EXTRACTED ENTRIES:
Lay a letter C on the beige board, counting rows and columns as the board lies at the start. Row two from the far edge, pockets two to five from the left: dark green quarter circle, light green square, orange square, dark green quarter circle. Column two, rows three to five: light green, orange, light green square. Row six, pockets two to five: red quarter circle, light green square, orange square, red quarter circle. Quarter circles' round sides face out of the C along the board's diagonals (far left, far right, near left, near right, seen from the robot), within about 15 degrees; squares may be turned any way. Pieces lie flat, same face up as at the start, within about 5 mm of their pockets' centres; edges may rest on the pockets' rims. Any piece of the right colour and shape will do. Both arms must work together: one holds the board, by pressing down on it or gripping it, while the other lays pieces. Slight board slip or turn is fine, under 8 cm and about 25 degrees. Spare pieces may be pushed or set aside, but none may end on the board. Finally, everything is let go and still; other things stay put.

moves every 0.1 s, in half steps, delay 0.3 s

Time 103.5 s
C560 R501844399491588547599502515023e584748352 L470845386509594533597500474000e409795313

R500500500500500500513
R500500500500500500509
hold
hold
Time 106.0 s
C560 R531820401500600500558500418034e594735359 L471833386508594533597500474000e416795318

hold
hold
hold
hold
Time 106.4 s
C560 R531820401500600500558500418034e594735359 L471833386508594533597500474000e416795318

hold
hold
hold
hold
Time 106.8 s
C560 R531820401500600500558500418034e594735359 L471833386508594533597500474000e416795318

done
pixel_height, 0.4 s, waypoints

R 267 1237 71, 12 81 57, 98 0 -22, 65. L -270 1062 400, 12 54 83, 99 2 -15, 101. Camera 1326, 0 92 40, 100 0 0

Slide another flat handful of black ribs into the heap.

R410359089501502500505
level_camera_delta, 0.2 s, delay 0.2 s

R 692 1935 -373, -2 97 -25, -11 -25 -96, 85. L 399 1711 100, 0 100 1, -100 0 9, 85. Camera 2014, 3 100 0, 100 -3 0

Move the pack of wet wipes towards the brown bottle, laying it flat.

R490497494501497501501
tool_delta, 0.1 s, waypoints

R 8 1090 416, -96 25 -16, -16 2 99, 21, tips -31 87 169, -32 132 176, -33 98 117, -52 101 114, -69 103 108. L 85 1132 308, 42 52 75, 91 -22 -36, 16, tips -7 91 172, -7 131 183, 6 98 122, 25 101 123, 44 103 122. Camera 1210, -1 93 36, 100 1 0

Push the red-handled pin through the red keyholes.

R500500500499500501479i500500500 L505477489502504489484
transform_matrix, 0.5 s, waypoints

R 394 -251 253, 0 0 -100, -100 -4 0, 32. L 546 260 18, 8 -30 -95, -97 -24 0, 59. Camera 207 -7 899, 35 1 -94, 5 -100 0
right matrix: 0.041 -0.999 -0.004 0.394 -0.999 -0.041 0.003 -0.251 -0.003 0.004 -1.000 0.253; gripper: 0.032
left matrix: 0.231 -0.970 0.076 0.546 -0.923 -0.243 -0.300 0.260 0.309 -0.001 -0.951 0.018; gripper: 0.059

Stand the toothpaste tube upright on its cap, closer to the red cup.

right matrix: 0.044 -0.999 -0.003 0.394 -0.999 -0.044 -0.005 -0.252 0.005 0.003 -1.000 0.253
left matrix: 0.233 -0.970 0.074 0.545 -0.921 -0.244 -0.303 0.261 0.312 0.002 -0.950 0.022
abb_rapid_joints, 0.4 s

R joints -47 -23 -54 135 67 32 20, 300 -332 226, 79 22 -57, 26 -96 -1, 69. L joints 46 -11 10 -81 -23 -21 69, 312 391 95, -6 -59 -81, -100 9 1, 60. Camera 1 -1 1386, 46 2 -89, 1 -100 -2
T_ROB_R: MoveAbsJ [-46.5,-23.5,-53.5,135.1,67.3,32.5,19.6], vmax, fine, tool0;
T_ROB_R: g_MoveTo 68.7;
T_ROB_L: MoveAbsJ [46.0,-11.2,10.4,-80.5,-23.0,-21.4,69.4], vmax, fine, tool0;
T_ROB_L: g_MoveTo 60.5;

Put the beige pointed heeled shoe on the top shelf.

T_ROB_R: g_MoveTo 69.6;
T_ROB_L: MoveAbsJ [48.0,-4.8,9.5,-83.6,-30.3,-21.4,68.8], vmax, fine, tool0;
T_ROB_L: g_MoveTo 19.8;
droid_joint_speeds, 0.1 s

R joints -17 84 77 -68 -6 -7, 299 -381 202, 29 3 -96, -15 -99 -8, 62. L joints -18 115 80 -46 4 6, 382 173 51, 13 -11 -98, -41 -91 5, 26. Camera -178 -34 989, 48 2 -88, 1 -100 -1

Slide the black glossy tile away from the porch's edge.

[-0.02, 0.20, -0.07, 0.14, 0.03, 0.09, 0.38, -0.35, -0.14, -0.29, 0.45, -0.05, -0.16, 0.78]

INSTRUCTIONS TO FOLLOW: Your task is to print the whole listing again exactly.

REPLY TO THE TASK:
Lay a letter C on the beige board, counting rows and columns as the board lies at the start. Row two from the far edge, pockets two to five from the left: dark green quarter circle, light green square, orange square, dark green quarter circle. Column two, rows three to five: light green, orange, light green square. Row six, pockets two to five: red quarter circle, light green square, orange square, red quarter circle. Quarter circles' round sides face out of the C along the board's diagonals (far left, far right, near left, near right, seen from the robot), within about 15 degrees; squares may be turned any way. Pieces lie flat, same face up as at the start, within about 5 mm of their pockets' centres; edges may rest on the pockets' rims. Any piece of the right colour and shape will do. Both arms must work together: one holds the board, by pressing down on it or gripping it, while the other lays pieces. Slight board slip or turn is fine, under 8 cm and about 25 degrees. Spare pieces may be pushed or set aside, but none may end on the board. Finally, everything is let go and still; other things stay put.

moves every 0.1 s, in half steps, delay 0.3 s

Time 103.5 s
C560 R501844399491588547599502515023e584748352 L470845386509594533597500474000e409795313

R500500500500500500513
R500500500500500500509
hold
hold
Time 106.0 s
C560 R531820401500600500558500418034e594735359 L471833386508594533597500474000e416795318

hold
hold
hold
hold
Time 106.4 s
C560 R531820401500600500558500418034e594735359 L471833386508594533597500474000e416795318

hold
hold
hold
hold
Time 106.8 s
C560 R531820401500600500558500418034e594735359 L471833386508594533597500474000e416795318

done
pixel_height, 0.4 s, waypoints

R 267 1237 71, 12 81 57, 98 0 -22, 65. L -270 1062 400, 12 54 83, 99 2 -15, 101. Camera 1326, 0 92 40, 100 0 0

Slide another flat handful of black ribs into the heap.

R410359089501502500505
level_camera_delta, 0.2 s, delay 0.2 s

R 692 1935 -373, -2 97 -25, -11 -25 -96, 85. L 399 1711 100, 0 100 1, -100 0 9, 85. Camera 2014, 3 100 0, 100 -3 0

Move the pack of wet wipes towards the brown bottle, laying it flat.

R490497494501497501501
tool_delta, 0.1 s, waypoints

R 8 1090 416, -96 25 -16, -16 2 99, 21, tips -31 87 169, -32 132 176, -33 98 117, -52 101 114, -69 103 108. L 85 1132 308, 42 52 75, 91 -22 -36, 16, tips -7 91 172, -7 131 183, 6 98 122, 25 101 123, 44 103 122. Camera 1210, -1 93 36, 100 1 0

Push the red-handled pin through the red keyholes.

R500500500499500501479i500500500 L505477489502504489484
transform_matrix, 0.5 s, waypoints

R 394 -251 253, 0 0 -100, -100 -4 0, 32. L 546 260 18, 8 -30 -95, -97 -24 0, 59. Camera 207 -7 899, 35 1 -94, 5 -100 0
right matrix: 0.041 -0.999 -0.004 0.394 -0.999 -0.041 0.003 -0.251 -0.003 0.004 -1.000 0.253; gripper: 0.032
left matrix: 0.231 -0.970 0.076 0.546 -0.923 -0.243 -0.300 0.260 0.309 -0.001 -0.951 0.018; gripper: 0.059

Stand the toothpaste tube upright on its cap, closer to the red cup.

right matrix: 0.044 -0.999 -0.003 0.394 -0.999 -0.044 -0.005 -0.252 0.005 0.003 -1.000 0.253
left matrix: 0.233 -0.970 0.074 0.545 -0.921 -0.244 -0.303 0.261 0.312 0.002 -0.950 0.022
abb_rapid_joints, 0.4 s

R joints -47 -23 -54 135 67 32 20, 300 -332 226, 79 22 -57, 26 -96 -1, 69. L joints 46 -11 10 -81 -23 -21 69, 312 391 95, -6 -59 -81, -100 9 1, 60. Camera 1 -1 1386, 46 2 -89, 1 -100 -2
T_ROB_R: MoveAbsJ [-46.5,-23.5,-53.5,135.1,67.3,32.5,19.6], vmax, fine, tool0;
T_ROB_R: g_MoveTo 68.7;
T_ROB_L: MoveAbsJ [46.0,-11.2,10.4,-80.5,-23.0,-21.4,69.4], vmax, fine, tool0;
T_ROB_L: g_MoveTo 60.5;

Put the beige pointed heeled shoe on the top shelf.

T_ROB_R: g_MoveTo 69.6;
T_ROB_L: MoveAbsJ [48.0,-4.8,9.5,-83.6,-30.3,-21.4,68.8], vmax, fine, tool0;
T_ROB_L: g_MoveTo 19.8;
droid_joint_speeds, 0.1 s

R joints -17 84 77 -68 -6 -7, 299 -381 202, 29 3 -96, -15 -99 -8, 62. L joints -18 115 80 -46 4 6, 382 173 51, 13 -11 -98, -41 -91 5, 26. Camera -178 -34 989, 48 2 -88, 1 -100 -1

Slide the black glossy tile away from the porch's edge.

[-0.02, 0.20, -0.07, 0.14, 0.03, 0.09, 0.38, -0.35, -0.14, -0.29, 0.45, -0.05, -0.16, 0.78]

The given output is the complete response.